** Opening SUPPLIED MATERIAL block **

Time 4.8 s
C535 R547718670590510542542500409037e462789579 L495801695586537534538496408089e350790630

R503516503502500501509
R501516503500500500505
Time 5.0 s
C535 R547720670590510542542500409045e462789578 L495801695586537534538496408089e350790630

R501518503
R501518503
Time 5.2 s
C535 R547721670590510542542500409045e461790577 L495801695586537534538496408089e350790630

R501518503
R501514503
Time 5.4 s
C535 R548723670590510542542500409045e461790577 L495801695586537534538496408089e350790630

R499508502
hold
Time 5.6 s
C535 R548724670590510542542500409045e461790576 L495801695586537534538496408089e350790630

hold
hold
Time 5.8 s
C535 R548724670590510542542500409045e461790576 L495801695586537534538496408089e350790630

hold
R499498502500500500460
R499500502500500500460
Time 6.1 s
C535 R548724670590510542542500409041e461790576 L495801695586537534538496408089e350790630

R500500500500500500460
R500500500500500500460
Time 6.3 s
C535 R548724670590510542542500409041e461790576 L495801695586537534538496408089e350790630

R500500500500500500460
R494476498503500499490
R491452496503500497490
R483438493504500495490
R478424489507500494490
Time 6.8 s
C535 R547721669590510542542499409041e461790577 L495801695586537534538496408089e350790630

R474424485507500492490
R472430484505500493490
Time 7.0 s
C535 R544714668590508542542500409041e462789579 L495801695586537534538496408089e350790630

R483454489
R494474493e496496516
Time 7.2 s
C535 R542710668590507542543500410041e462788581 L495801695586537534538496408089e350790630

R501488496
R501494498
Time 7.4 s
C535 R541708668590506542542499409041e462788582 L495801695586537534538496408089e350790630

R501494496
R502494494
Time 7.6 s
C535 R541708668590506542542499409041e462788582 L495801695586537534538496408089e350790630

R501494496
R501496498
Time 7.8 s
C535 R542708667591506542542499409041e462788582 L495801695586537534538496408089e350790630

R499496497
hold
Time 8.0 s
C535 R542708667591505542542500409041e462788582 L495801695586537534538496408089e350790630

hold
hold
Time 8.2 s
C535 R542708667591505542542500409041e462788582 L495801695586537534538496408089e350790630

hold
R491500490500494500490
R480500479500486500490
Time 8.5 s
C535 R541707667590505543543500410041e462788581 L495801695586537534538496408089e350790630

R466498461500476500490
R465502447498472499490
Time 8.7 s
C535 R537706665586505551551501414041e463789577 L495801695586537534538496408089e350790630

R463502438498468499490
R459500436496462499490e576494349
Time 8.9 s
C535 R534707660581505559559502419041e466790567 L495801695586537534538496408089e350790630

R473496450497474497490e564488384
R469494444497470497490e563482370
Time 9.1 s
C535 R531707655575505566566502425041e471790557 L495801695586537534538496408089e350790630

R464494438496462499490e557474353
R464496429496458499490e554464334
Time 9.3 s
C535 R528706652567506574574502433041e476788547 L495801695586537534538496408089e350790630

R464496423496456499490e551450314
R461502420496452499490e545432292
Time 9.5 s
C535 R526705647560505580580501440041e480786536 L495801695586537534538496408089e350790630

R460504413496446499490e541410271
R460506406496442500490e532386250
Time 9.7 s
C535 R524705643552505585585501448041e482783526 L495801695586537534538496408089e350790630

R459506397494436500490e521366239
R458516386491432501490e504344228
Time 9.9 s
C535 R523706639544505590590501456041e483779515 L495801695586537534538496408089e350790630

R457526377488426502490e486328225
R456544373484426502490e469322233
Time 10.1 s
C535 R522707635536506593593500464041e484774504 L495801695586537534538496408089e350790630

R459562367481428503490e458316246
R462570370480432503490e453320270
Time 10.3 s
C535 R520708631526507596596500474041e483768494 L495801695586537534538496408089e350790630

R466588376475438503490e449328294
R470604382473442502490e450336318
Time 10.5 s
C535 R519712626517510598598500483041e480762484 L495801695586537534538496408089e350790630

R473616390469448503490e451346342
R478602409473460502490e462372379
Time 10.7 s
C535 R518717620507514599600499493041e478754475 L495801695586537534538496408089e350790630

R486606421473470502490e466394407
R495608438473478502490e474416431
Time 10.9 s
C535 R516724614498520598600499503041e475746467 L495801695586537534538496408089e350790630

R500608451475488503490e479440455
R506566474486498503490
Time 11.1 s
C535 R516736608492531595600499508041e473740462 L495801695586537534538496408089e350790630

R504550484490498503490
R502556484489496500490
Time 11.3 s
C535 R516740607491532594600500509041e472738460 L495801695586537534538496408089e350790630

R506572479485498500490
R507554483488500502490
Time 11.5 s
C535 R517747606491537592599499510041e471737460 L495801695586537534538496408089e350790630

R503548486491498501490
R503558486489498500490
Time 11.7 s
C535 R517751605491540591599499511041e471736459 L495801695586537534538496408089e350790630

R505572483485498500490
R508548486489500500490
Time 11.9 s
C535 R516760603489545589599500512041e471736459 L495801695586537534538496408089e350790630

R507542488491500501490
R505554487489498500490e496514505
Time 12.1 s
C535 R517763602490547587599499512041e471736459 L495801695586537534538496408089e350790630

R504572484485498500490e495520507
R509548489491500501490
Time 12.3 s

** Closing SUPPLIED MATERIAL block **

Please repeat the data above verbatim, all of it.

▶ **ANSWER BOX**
Time 4.8 s
C535 R547718670590510542542500409037e462789579 L495801695586537534538496408089e350790630

R503516503502500501509
R501516503500500500505
Time 5.0 s
C535 R547720670590510542542500409045e462789578 L495801695586537534538496408089e350790630

R501518503
R501518503
Time 5.2 s
C535 R547721670590510542542500409045e461790577 L495801695586537534538496408089e350790630

R501518503
R501514503
Time 5.4 s
C535 R548723670590510542542500409045e461790577 L495801695586537534538496408089e350790630

R499508502
hold
Time 5.6 s
C535 R548724670590510542542500409045e461790576 L495801695586537534538496408089e350790630

hold
hold
Time 5.8 s
C535 R548724670590510542542500409045e461790576 L495801695586537534538496408089e350790630

hold
R499498502500500500460
R499500502500500500460
Time 6.1 s
C535 R548724670590510542542500409041e461790576 L495801695586537534538496408089e350790630

R500500500500500500460
R500500500500500500460
Time 6.3 s
C535 R548724670590510542542500409041e461790576 L495801695586537534538496408089e350790630

R500500500500500500460
R494476498503500499490
R491452496503500497490
R483438493504500495490
R478424489507500494490
Time 6.8 s
C535 R547721669590510542542499409041e461790577 L495801695586537534538496408089e350790630

R474424485507500492490
R472430484505500493490
Time 7.0 s
C535 R544714668590508542542500409041e462789579 L495801695586537534538496408089e350790630

R483454489
R494474493e496496516
Time 7.2 s
C535 R542710668590507542543500410041e462788581 L495801695586537534538496408089e350790630

R501488496
R501494498
Time 7.4 s
C535 R541708668590506542542499409041e462788582 L495801695586537534538496408089e350790630

R501494496
R502494494
Time 7.6 s
C535 R541708668590506542542499409041e462788582 L495801695586537534538496408089e350790630

R501494496
R501496498
Time 7.8 s
C535 R542708667591506542542499409041e462788582 L495801695586537534538496408089e350790630

R499496497
hold
Time 8.0 s
C535 R542708667591505542542500409041e462788582 L495801695586537534538496408089e350790630

hold
hold
Time 8.2 s
C535 R542708667591505542542500409041e462788582 L495801695586537534538496408089e350790630

hold
R491500490500494500490
R480500479500486500490
Time 8.5 s
C535 R541707667590505543543500410041e462788581 L495801695586537534538496408089e350790630

R466498461500476500490
R465502447498472499490
Time 8.7 s
C535 R537706665586505551551501414041e463789577 L495801695586537534538496408089e350790630

R463502438498468499490
R459500436496462499490e576494349
Time 8.9 s
C535 R534707660581505559559502419041e466790567 L495801695586537534538496408089e350790630

R473496450497474497490e564488384
R469494444497470497490e563482370
Time 9.1 s
C535 R531707655575505566566502425041e471790557 L495801695586537534538496408089e350790630

R464494438496462499490e557474353
R464496429496458499490e554464334
Time 9.3 s
C535 R528706652567506574574502433041e476788547 L495801695586537534538496408089e350790630

R464496423496456499490e551450314
R461502420496452499490e545432292
Time 9.5 s
C535 R526705647560505580580501440041e480786536 L495801695586537534538496408089e350790630

R460504413496446499490e541410271
R460506406496442500490e532386250
Time 9.7 s
C535 R524705643552505585585501448041e482783526 L495801695586537534538496408089e350790630

R459506397494436500490e521366239
R458516386491432501490e504344228
Time 9.9 s
C535 R523706639544505590590501456041e483779515 L495801695586537534538496408089e350790630

R457526377488426502490e486328225
R456544373484426502490e469322233
Time 10.1 s
C535 R522707635536506593593500464041e484774504 L495801695586537534538496408089e350790630

R459562367481428503490e458316246
R462570370480432503490e453320270
Time 10.3 s
C535 R520708631526507596596500474041e483768494 L495801695586537534538496408089e350790630

R466588376475438503490e449328294
R470604382473442502490e450336318
Time 10.5 s
C535 R519712626517510598598500483041e480762484 L495801695586537534538496408089e350790630

R473616390469448503490e451346342
R478602409473460502490e462372379
Time 10.7 s
C535 R518717620507514599600499493041e478754475 L495801695586537534538496408089e350790630

R486606421473470502490e466394407
R495608438473478502490e474416431
Time 10.9 s
C535 R516724614498520598600499503041e475746467 L495801695586537534538496408089e350790630

R500608451475488503490e479440455
R506566474486498503490
Time 11.1 s
C535 R516736608492531595600499508041e473740462 L495801695586537534538496408089e350790630

R504550484490498503490
R502556484489496500490
Time 11.3 s
C535 R516740607491532594600500509041e472738460 L495801695586537534538496408089e350790630

R506572479485498500490
R507554483488500502490
Time 11.5 s
C535 R517747606491537592599499510041e471737460 L495801695586537534538496408089e350790630

R503548486491498501490
R503558486489498500490
Time 11.7 s
C535 R517751605491540591599499511041e471736459 L495801695586537534538496408089e350790630

R505572483485498500490
R508548486489500500490
Time 11.9 s
C535 R516760603489545589599500512041e471736459 L495801695586537534538496408089e350790630

R507542488491500501490
R505554487489498500490e496514505
Time 12.1 s
C535 R517763602490547587599499512041e471736459 L495801695586537534538496408089e350790630

R504572484485498500490e495520507
R509548489491500501490
Time 12.3 s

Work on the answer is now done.